Although the Third-Party Plaintiffs here are not named lessors in the contract of lease, the names Lessors were acting as agent and/or mandatary on behalf of 4621 in confecting the lease. Thus, we find that 4621 has both a cause of action and a right of action under the lease for indemnity.

THIRD PARTY BENEFICIARY

Furthermore, the lease terms required Thumbs Up to name Meltzer as an insured to protect it from liability.

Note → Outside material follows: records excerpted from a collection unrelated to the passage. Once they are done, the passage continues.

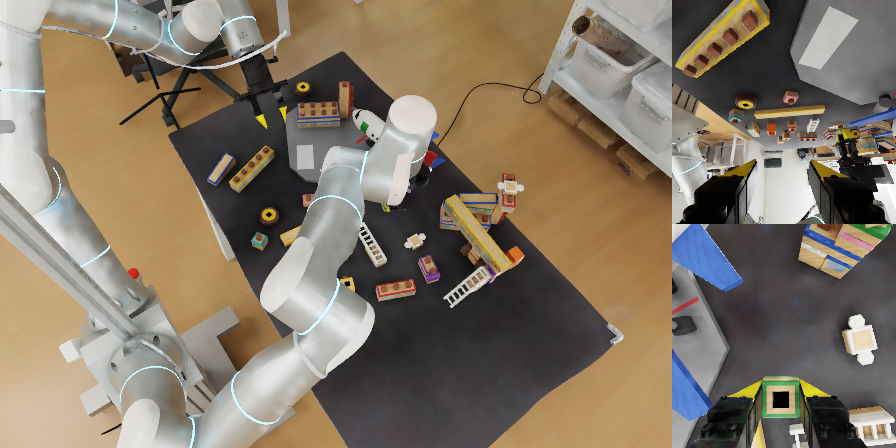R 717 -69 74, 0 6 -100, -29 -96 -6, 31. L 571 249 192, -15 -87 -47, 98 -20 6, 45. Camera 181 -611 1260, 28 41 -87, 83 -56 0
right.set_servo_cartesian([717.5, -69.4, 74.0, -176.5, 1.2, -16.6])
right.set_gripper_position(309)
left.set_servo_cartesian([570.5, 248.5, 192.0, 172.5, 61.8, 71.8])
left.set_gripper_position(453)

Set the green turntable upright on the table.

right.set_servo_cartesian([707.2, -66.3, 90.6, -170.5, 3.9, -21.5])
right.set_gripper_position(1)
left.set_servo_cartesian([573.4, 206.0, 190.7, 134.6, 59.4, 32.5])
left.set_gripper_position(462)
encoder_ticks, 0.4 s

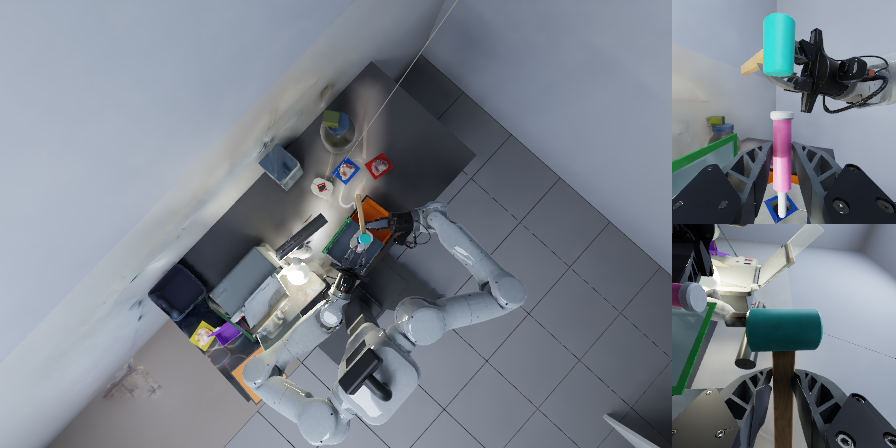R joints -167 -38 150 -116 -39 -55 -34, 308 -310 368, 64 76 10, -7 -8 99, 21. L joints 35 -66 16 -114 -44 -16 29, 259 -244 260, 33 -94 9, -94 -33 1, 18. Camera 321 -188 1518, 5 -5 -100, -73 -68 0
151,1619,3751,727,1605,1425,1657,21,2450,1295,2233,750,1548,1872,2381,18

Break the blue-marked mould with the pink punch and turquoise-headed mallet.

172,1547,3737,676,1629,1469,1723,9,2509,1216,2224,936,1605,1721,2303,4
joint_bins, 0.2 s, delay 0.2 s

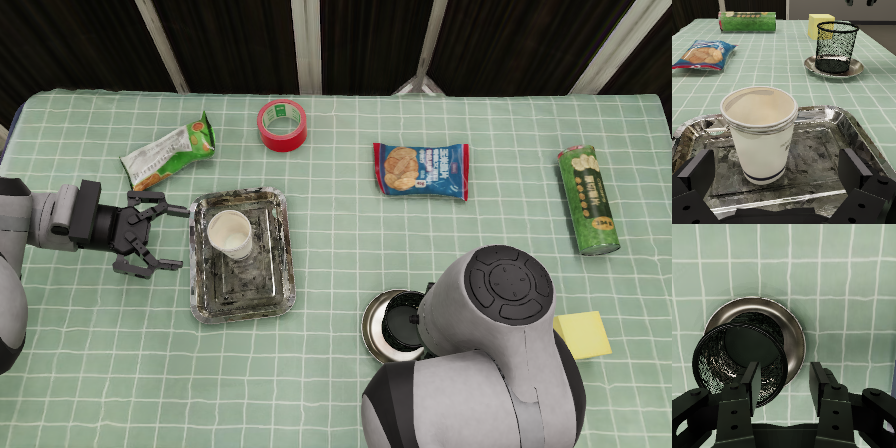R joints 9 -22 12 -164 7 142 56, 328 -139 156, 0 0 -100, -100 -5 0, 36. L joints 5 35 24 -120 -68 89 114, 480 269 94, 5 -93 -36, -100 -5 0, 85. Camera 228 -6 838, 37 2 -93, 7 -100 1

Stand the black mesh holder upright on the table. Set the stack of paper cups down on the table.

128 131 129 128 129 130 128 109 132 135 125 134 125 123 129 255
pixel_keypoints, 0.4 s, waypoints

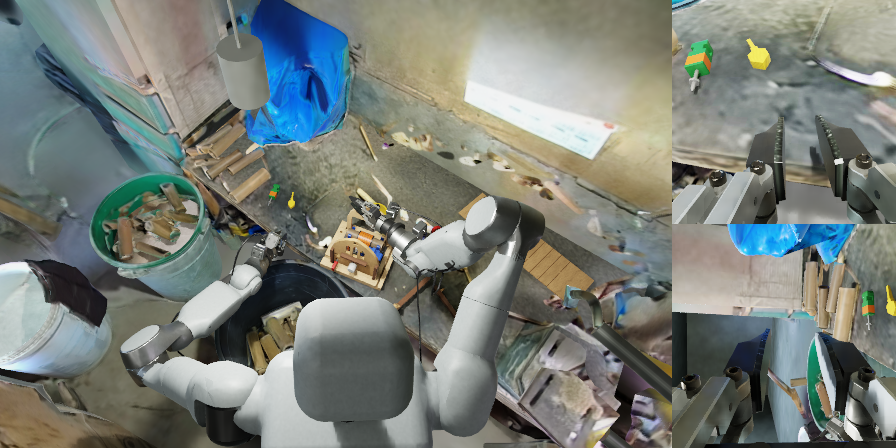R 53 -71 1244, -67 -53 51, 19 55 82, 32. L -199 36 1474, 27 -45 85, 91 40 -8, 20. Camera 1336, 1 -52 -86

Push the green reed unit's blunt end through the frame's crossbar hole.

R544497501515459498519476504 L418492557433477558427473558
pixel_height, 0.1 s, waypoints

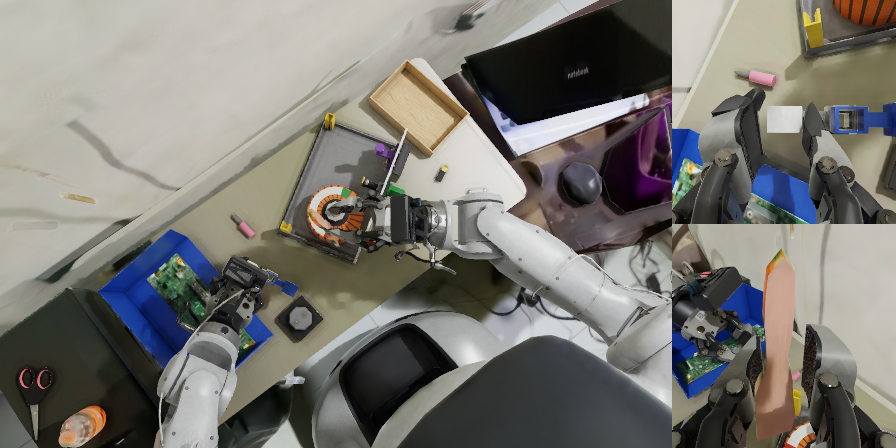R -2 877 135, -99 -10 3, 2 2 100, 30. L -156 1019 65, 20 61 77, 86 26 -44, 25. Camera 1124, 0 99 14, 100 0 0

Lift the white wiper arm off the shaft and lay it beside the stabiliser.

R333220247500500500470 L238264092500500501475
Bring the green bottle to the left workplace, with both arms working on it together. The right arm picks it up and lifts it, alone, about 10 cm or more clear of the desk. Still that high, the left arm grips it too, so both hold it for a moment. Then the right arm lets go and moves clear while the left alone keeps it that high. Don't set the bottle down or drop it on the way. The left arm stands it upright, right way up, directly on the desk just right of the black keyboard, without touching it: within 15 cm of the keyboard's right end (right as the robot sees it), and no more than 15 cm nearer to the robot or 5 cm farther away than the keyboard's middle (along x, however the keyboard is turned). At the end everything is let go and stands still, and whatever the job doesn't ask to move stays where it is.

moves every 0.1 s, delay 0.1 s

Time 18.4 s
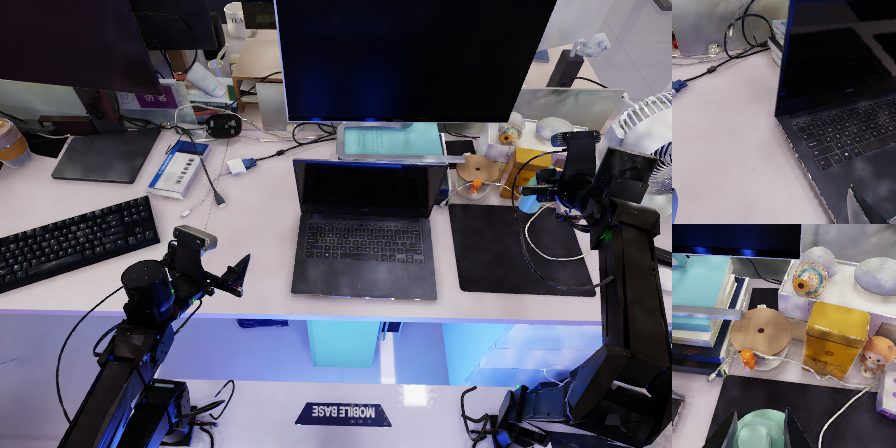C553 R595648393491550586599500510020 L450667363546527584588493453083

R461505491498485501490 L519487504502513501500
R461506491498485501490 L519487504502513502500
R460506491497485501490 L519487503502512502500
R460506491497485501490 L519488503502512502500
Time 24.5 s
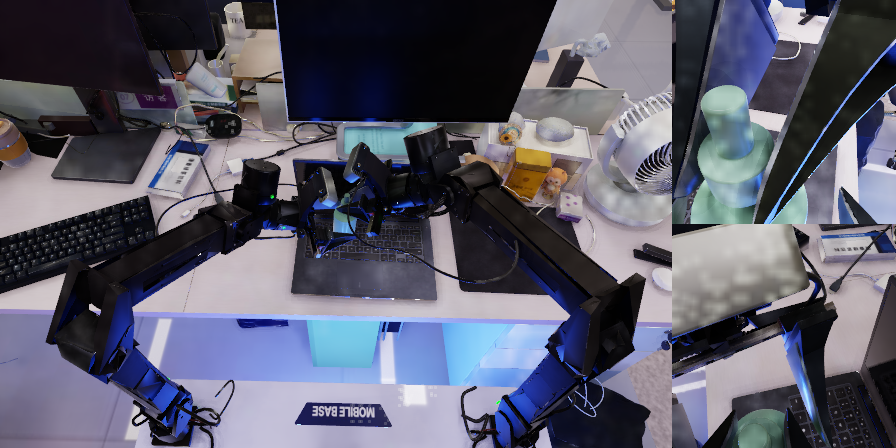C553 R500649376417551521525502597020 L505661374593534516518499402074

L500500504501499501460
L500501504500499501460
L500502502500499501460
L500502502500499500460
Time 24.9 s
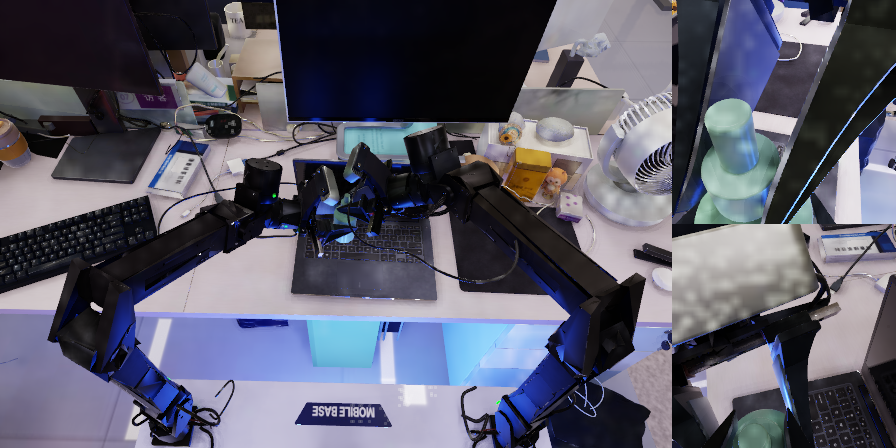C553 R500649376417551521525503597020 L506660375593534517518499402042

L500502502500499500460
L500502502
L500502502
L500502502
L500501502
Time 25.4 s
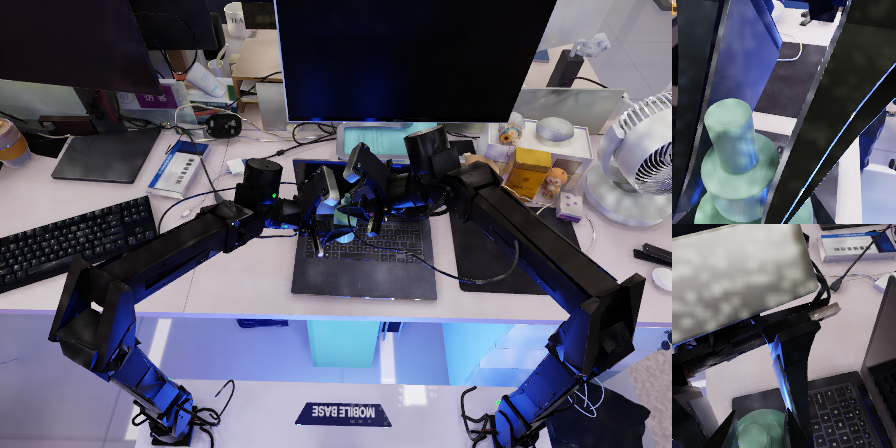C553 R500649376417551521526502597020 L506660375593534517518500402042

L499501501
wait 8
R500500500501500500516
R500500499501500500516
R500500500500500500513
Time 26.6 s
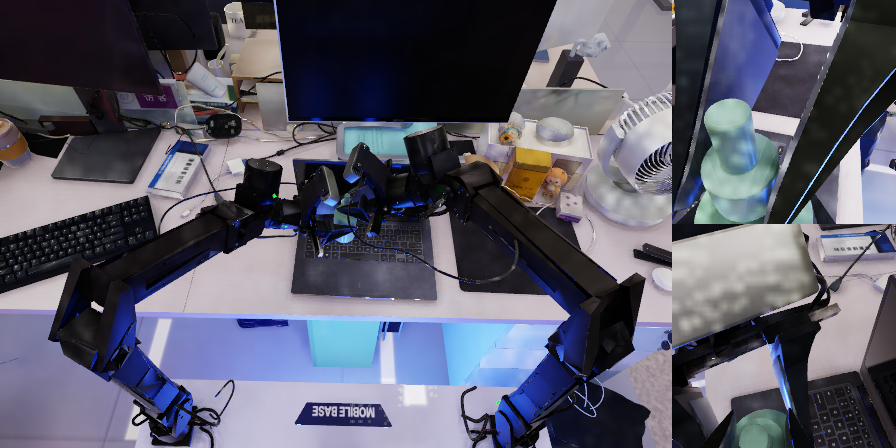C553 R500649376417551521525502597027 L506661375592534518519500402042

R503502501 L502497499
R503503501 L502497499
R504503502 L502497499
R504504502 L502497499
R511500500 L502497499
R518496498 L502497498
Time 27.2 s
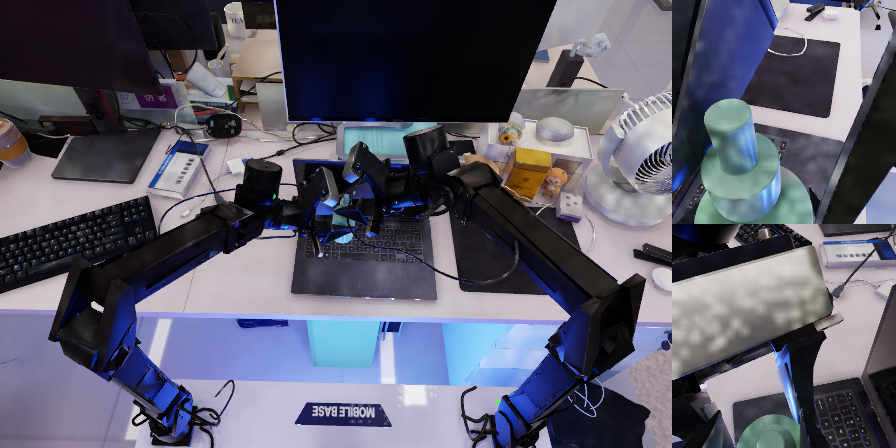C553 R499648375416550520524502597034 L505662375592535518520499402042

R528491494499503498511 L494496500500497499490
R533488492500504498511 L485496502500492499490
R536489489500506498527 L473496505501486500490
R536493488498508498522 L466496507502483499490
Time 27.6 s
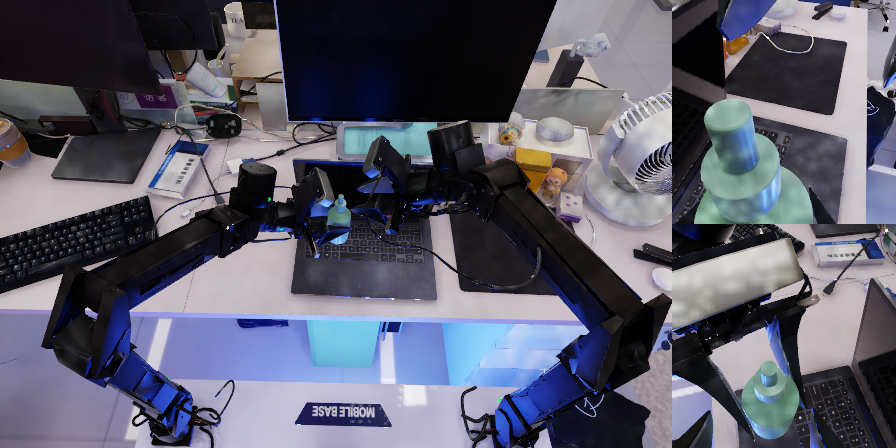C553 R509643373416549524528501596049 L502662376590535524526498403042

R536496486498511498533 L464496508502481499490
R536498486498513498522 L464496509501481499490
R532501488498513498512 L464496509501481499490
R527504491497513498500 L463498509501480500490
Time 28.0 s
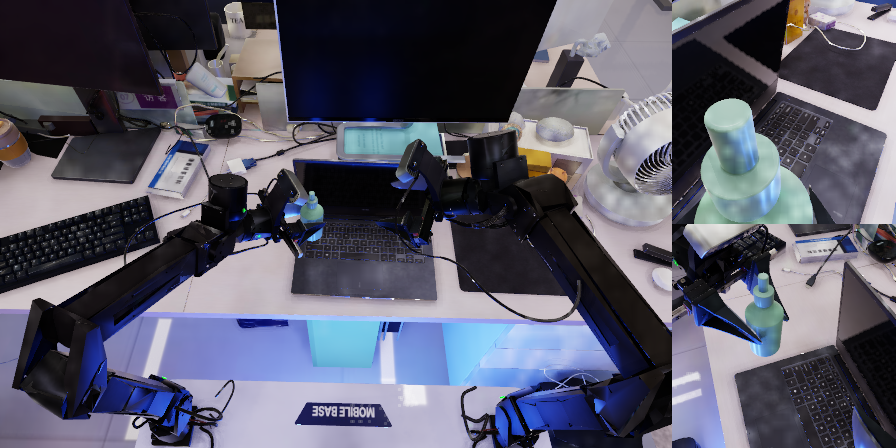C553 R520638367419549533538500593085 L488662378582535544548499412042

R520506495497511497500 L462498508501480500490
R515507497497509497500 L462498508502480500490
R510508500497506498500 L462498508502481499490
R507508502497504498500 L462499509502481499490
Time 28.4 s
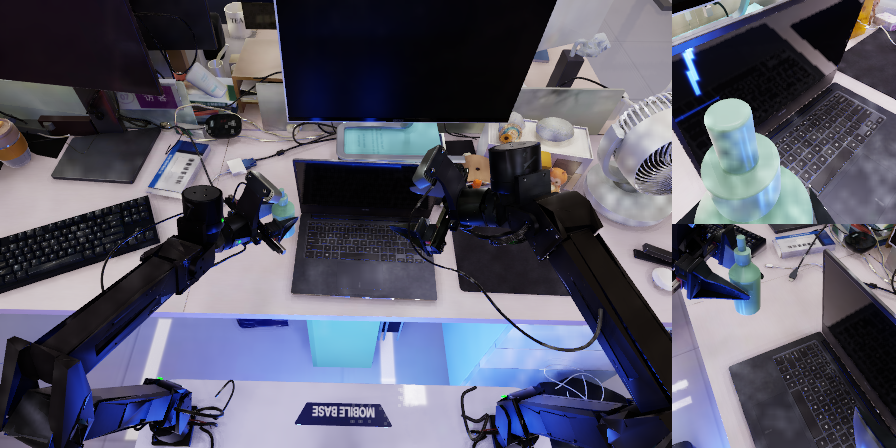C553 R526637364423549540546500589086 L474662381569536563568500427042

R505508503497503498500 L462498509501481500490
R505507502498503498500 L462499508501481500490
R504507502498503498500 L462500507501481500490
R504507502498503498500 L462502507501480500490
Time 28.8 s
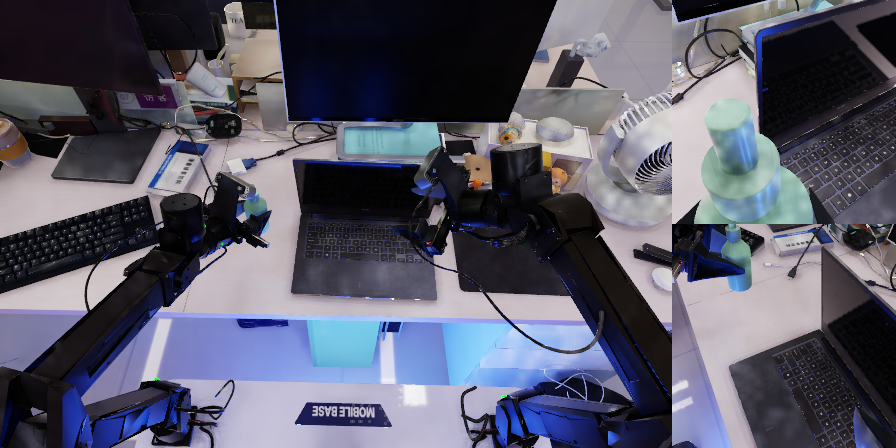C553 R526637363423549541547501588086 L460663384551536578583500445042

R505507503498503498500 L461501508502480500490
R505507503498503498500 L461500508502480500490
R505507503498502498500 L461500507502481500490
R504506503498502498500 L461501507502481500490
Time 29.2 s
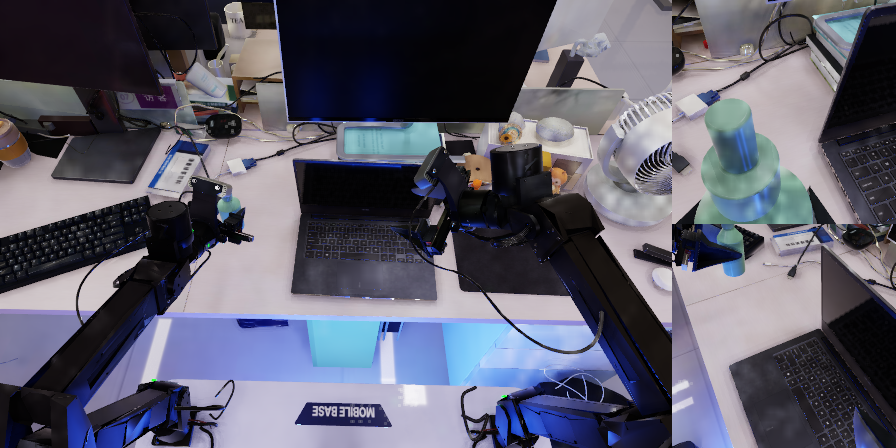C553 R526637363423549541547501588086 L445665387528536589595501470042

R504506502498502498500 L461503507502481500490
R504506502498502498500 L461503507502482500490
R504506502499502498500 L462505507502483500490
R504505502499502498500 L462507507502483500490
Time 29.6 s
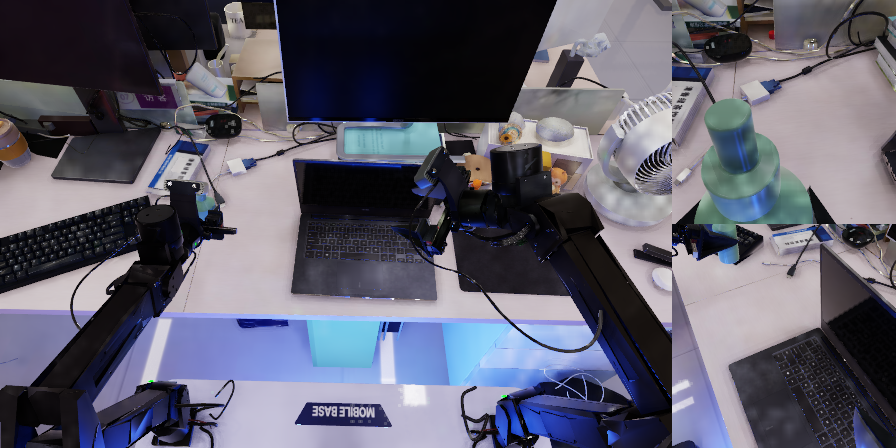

As a third-party beneficiary to the lease, Meltzer has privity to assert rights under the lessee for indemnity. Thus, we find that Meltzer has a cause of action and right of action.

Accordingly, the judgment granting the peremptory exceptions of no cause and/or no right of action is reversed. The case is remanded for further proceedings consistent with this opinion.

REVERSED; PEREMPTORY EXCEPTIONS DENIED; CASE REMANDED

NOTES

[1] John Meltzer Properties is the registered trade name of Meltzer Properties, Ltd.